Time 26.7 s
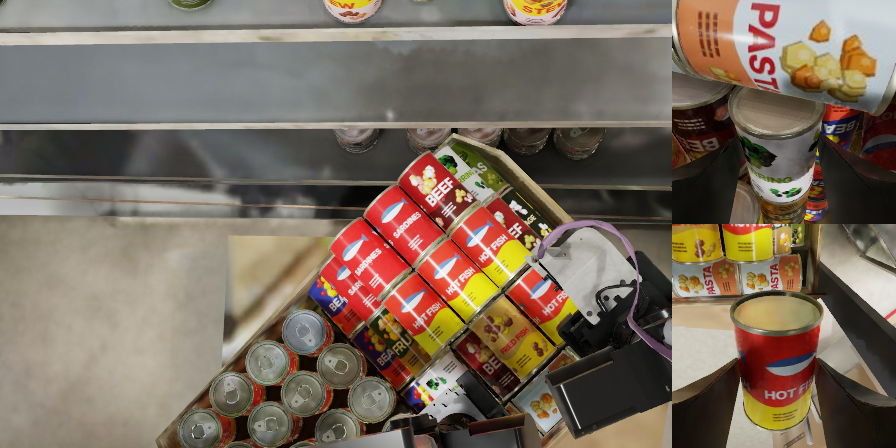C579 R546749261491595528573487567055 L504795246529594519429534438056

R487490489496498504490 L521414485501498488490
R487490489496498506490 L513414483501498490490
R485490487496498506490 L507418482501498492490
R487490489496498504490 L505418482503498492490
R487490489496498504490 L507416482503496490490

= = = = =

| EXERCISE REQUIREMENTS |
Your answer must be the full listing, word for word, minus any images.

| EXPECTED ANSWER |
Time 26.7 s
C579 R546749261491595528573487567055 L504795246529594519429534438056

R487490489496498504490 L521414485501498488490
R487490489496498506490 L513414483501498490490
R485490487496498506490 L507418482501498492490
R487490489496498504490 L505418482503498492490
R487490489496498504490 L507416482503496490490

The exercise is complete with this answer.